Roger Bara is calling it a day, and retiring from broadcasting on BBC Radio Jersey. I really really enjoyed listening to him over the years. Did he really have three different styles of introduction to politicians he interviewed? Examples that I noted over the years:
"And morning to Deputy X" - I'm going to give you a grilling.
"And good morning to Deputy Y" - I'm going to give you a light grilling
"And a very good morning to Deputy Z" - I'm going to treat you with kid gloves!
Seriously, he will be sadly missed. My favourite memory. When he was down at the Old Court House early morning, interviewing John Nettles. I drove past in the dark on the way to work early that morning to catch a glimpse, and there he was - playing a pre-recorded interview which he'd done - Blue Peter style - earlier, the previous day! The magical illusions that radio can provide!

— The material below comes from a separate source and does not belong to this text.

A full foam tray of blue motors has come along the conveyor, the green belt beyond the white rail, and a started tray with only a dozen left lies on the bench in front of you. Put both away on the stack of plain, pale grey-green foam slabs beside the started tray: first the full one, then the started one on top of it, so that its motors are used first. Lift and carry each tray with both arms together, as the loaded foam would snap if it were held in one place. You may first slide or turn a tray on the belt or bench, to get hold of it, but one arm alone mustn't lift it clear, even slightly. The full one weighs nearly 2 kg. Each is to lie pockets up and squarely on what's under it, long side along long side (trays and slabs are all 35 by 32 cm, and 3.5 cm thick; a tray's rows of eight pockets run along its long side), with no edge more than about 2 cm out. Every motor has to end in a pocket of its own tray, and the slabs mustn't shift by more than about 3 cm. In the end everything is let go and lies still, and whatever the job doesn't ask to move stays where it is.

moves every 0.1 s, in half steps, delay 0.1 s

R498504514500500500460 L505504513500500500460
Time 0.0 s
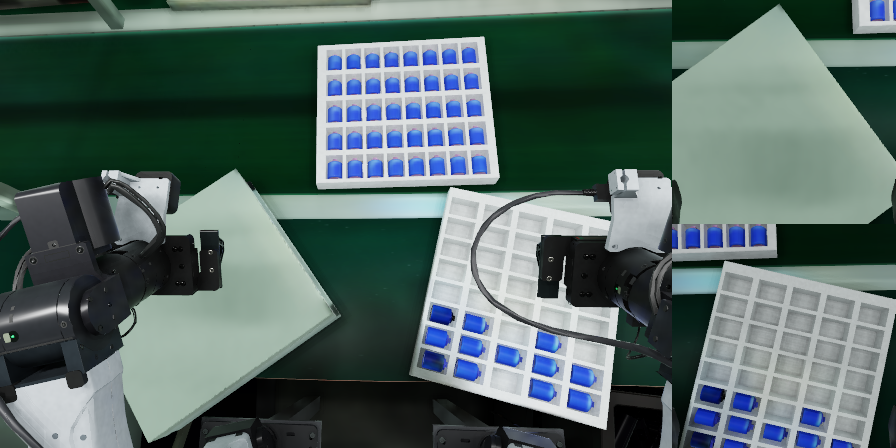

Here are a few snippets from blog comments I made on Mr Bara, plus two spoof news items from my weekly satirical blog magazine "News from Nowhere":
Roger Bara on Jersey Telecoms
When Bob Lawrence, the MD of Jersey Telecoms, was greeted by "Morning to you", on BBC Radio Jersey, I knew there were some tough and aggressive questions to answer. Usually Mr Bara begins with "Good morning to you", or even "A very good morning to you".
Roger Bara morphs into Jeremy Paxman
I was amazed to hear Roger Bara on BBC Radio Jersey this morning giving Senator Philip Ozouf a sharp inquisition. It was a Jeremy Paxman style questioning - polite, but extremely persistent.
The good Senator thought he was being interviewed about the States economic measures, and also on States spending. He took refuge in one of his favourite words "efficiency", and Bara pressed him to say whether or not "efficiency" would mean job losses in the States, which is fair comment.
and from "News from Nowhere":
BBC Radio Malaisey: The Very Good Morning Show
with Robert Beardie, from 6.00-9.00 am
Robert Beardie (a bearded presenter from the Isle of Bara):
A very good morning to you on this white snowy day. I've heard that the schools are closed again. In my day, we would make a hundred mile walk to school through treacherous icy conditions, and part of growing up as a schoolboy was facing adversity and struggling through snow drifts.
Admittedly, half the children were never seen again, or got frozen in until the Spring thawed them out, but we had fun! Back in the good old days, when the flag was still flying over the Empire, and King George was on the throne, we would have snow ball fights in the school playground, and the teachers would parachute into school, because most of them were ex-army, and knew that life was tough.
We just had to grit our teeth and walk, because there were no gritting lorries in those days. Today's children miss out on all that. They have no fun at all. We had snow fun!
BBC Radio Malaisey: A Very Good Morning, with Ian Oldhack
Ian Oldhack: With me to discuss police complaints in Malaisey is Senator Ivor Kleen, Minister for Home Affairs. A very good morning to you, Senator.
Ivor Kleen: Good morning, Ian
Ian Oldhack: Minister, I understand that Desmond Hiccup, the Active Chief Officer is not subject to Malaisey's Police Complaints Authority.
Ivor Kleen: That's right
Ian Oldhack: So if he does something wrong, no one can complain about him.
Ivor Kleen: Well, Ian, you can always submit a written complaint to the North Umbridge Police Complaints Authority, if you take umbridge about him or his fellow officers from "Up North". Send stamped address letters to Last of the Summer Whiners, New Tricks, c/ o Superintendent Mullet, Department of Fishy Matters, Letsbe Avenue, Denton.
Ian Oldhack: And will that do any good?
Ivor Kleen: Well, it will help the Post Office become more profitable, anyway.